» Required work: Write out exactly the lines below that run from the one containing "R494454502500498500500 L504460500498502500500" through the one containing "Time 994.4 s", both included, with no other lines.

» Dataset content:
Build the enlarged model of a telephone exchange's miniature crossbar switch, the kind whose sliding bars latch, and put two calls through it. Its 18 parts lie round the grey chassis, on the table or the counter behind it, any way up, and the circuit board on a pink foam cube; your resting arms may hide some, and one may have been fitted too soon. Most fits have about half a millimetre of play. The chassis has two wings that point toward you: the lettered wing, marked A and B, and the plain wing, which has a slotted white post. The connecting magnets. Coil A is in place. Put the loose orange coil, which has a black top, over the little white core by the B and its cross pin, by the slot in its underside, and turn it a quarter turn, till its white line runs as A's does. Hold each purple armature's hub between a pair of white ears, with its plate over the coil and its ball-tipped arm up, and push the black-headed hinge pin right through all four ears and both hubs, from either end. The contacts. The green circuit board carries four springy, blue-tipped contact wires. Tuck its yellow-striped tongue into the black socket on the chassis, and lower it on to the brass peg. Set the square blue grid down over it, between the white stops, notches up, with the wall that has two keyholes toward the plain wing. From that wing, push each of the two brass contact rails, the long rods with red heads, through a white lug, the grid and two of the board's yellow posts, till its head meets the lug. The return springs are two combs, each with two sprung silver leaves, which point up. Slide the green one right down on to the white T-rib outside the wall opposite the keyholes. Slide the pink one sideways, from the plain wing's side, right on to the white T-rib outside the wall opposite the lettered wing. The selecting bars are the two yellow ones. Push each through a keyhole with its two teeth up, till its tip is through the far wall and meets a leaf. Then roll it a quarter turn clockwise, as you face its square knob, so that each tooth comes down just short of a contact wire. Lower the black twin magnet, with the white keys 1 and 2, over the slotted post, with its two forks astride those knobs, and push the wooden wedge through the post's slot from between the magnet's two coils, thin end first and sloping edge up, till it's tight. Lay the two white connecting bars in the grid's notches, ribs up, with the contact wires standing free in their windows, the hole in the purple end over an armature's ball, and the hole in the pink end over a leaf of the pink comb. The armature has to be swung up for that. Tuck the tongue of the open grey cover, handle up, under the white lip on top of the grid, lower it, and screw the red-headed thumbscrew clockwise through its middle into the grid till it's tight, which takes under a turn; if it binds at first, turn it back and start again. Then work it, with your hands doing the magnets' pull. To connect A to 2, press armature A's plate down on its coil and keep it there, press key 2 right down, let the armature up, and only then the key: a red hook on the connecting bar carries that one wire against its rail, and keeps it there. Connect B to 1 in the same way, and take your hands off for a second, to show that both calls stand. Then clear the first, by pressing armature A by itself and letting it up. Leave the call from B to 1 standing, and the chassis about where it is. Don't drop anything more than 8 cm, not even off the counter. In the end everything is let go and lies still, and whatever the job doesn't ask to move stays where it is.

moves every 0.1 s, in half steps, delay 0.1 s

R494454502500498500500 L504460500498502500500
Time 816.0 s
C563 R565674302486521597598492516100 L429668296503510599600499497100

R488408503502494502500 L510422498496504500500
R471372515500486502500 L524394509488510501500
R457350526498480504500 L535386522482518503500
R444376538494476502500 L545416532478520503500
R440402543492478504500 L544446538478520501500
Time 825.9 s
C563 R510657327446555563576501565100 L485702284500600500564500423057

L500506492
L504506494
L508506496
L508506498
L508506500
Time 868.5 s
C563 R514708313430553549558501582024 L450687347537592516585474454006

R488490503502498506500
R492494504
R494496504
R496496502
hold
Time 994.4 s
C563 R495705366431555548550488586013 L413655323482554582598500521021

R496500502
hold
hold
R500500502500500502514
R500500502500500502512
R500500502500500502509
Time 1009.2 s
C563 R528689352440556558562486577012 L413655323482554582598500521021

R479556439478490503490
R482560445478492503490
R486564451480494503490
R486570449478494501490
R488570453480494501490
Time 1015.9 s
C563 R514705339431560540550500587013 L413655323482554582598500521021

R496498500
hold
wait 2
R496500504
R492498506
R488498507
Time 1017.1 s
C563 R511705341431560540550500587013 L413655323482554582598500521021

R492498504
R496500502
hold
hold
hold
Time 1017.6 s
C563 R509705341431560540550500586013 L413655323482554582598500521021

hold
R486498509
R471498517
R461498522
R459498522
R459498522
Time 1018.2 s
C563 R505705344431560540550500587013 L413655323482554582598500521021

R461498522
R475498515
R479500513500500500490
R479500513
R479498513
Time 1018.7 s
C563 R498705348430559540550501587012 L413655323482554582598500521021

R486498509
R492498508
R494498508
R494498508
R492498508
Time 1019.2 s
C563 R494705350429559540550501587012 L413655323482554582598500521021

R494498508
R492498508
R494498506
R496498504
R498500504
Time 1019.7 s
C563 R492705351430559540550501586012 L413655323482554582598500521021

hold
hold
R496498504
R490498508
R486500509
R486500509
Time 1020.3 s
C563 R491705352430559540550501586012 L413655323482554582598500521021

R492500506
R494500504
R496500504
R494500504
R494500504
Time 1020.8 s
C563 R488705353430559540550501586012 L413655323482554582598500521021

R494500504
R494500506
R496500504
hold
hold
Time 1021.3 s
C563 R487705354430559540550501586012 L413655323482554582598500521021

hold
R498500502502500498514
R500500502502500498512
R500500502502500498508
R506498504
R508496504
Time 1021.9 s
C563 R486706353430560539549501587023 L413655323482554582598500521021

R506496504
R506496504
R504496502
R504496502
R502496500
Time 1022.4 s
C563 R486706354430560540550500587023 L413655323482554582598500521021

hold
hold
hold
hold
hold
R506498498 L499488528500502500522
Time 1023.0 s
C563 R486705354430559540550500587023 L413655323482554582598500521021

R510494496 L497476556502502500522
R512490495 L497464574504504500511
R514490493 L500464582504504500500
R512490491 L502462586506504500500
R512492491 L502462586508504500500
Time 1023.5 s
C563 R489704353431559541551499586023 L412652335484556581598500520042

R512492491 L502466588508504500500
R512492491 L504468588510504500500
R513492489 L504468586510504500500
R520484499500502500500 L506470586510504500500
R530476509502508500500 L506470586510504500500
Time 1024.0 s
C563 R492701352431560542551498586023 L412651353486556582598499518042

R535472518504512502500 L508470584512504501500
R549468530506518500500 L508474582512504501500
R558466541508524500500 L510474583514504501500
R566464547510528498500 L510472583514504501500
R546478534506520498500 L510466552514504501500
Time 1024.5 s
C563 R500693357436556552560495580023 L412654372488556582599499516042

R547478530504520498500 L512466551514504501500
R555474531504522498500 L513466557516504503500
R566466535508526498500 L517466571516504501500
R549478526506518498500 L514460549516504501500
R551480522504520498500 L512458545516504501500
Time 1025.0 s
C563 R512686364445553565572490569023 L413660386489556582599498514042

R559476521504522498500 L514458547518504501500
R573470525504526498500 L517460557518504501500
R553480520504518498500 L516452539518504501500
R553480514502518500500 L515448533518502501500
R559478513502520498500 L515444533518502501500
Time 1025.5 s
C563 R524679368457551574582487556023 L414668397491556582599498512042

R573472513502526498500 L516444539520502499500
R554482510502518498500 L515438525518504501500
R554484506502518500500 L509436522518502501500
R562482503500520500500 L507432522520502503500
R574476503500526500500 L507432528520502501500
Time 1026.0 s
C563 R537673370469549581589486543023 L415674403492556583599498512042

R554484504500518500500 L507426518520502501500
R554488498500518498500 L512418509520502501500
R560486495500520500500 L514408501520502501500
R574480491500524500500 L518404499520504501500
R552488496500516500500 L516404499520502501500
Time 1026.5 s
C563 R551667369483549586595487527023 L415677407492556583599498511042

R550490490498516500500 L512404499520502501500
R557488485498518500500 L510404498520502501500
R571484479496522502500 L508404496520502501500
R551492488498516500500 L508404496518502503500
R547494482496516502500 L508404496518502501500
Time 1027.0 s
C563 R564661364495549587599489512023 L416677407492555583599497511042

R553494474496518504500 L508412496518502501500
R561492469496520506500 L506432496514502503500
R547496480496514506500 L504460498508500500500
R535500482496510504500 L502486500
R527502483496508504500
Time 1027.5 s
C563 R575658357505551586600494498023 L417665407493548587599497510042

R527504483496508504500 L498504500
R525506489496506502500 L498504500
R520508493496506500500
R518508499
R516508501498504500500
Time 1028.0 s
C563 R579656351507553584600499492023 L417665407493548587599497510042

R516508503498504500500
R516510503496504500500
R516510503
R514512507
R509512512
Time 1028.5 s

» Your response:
R494454502500498500500 L504460500498502500500
Time 816.0 s
C563 R565674302486521597598492516100 L429668296503510599600499497100

R488408503502494502500 L510422498496504500500
R471372515500486502500 L524394509488510501500
R457350526498480504500 L535386522482518503500
R444376538494476502500 L545416532478520503500
R440402543492478504500 L544446538478520501500
Time 825.9 s
C563 R510657327446555563576501565100 L485702284500600500564500423057

L500506492
L504506494
L508506496
L508506498
L508506500
Time 868.5 s
C563 R514708313430553549558501582024 L450687347537592516585474454006

R488490503502498506500
R492494504
R494496504
R496496502
hold
Time 994.4 s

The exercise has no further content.